Le Ventre de Paris
Le Ventre de Paris (paragraphe n°1361)
Chapitre VI
Claude et Florent le suivirent. Il s'établit près d'une fontaine, par terre, posant le coffre à côté de lui, plaçant sur une sorte de caisse en zinc un cadre de bois grillé de traverses minces. Puis, il saigna. Rapidement, le couteau jouant entre les doigts, il saisissait les pigeons par les ailes, leur donnait sur la tête un coup de manche qui les étourdissait, leur entrait la pointe dans la gorge.

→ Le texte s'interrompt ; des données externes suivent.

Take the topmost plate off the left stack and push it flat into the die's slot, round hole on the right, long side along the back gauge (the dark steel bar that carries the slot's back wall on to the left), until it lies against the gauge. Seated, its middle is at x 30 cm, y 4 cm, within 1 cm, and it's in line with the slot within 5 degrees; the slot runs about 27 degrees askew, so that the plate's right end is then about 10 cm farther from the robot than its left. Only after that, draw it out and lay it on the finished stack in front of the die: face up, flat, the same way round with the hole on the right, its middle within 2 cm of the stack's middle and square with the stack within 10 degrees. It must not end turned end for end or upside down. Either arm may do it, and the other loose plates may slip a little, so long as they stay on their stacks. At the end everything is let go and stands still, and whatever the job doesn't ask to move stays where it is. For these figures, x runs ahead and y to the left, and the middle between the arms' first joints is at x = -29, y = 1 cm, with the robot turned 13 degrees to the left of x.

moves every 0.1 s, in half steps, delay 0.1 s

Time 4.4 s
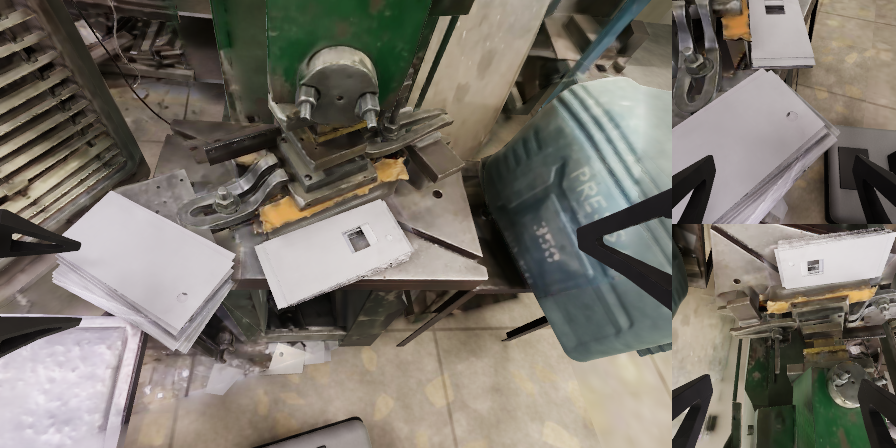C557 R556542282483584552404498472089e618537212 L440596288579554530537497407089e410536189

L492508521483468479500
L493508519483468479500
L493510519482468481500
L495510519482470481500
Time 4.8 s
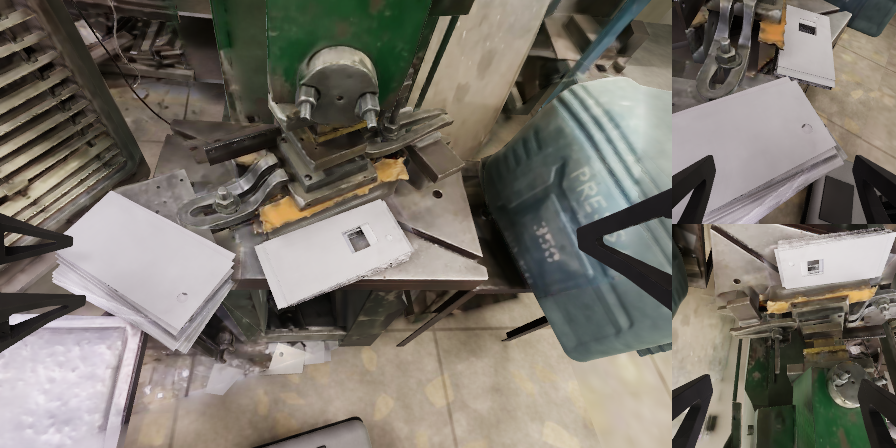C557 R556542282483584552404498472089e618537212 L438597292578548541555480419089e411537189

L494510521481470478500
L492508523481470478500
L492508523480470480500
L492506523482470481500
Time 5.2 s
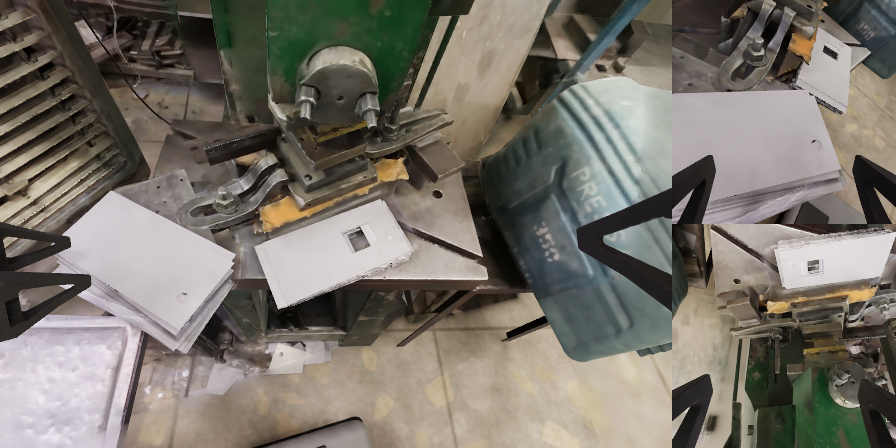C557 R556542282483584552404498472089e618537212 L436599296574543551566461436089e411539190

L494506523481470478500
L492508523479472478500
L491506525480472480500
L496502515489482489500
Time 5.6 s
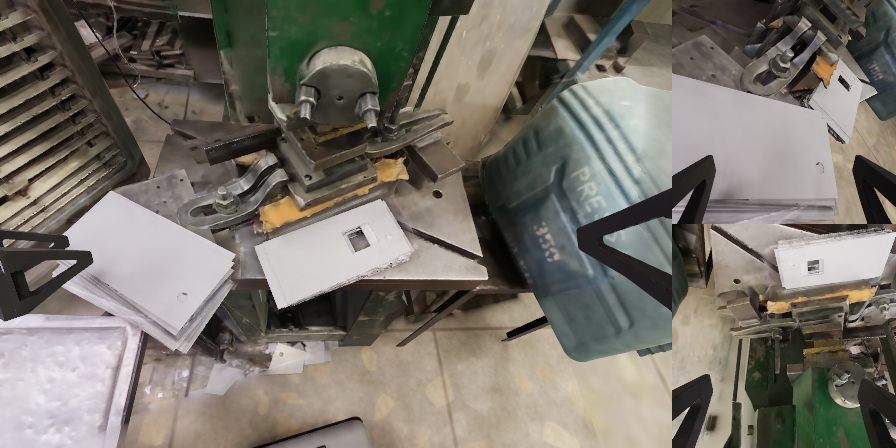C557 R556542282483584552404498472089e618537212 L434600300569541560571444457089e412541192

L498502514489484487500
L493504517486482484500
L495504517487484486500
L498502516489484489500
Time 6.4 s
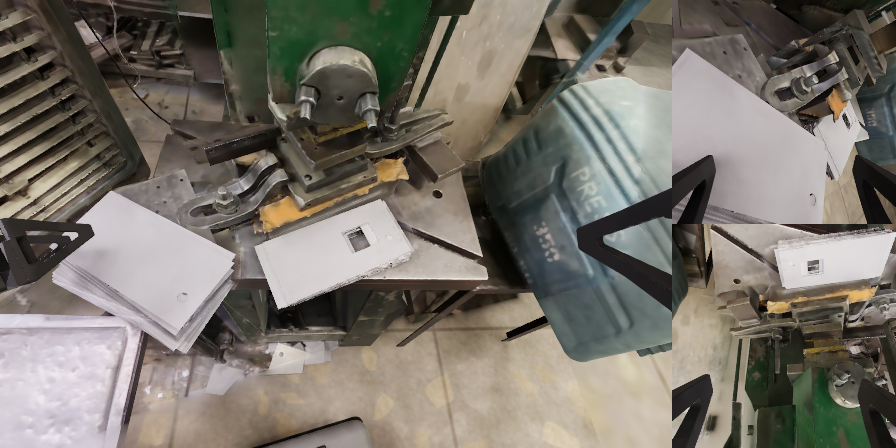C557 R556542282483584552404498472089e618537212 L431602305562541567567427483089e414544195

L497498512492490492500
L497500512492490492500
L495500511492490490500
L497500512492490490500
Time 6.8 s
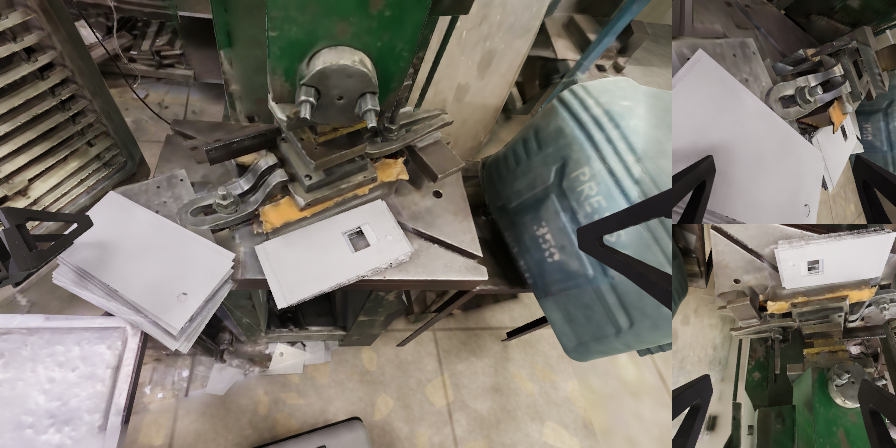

Les pigeons avaient un court frisson, les plumes chiffonnées, tandis qu'il les rangeait à la file, la tête entre les barreaux du cadre de bois, au-dessus de la caisse de zinc, où le sang tombait goutte à goutte. Et cela d'un mouvement régulier, avec le tictac du manche sur les crânes qui se brisaient, le geste balancé de la main prenant, d'un côté, les bêtes vivantes et les couchant mortes, de l'autre côté.Peu à peu, cependant, Marjolin allait plus vite, s'égayait à ce massacre, les yeux luisants, accroupi comme un énorme dogue mis en joie. Il finit par éclater de rire, par chanter : " Tic-tac, tic-tac, tic-tac, " accompagnant la cadence du couteau d'un claquement de langue, faisant un bruit de moulin écrasant des têtes. Les pigeons pendaient comme des linges de soie.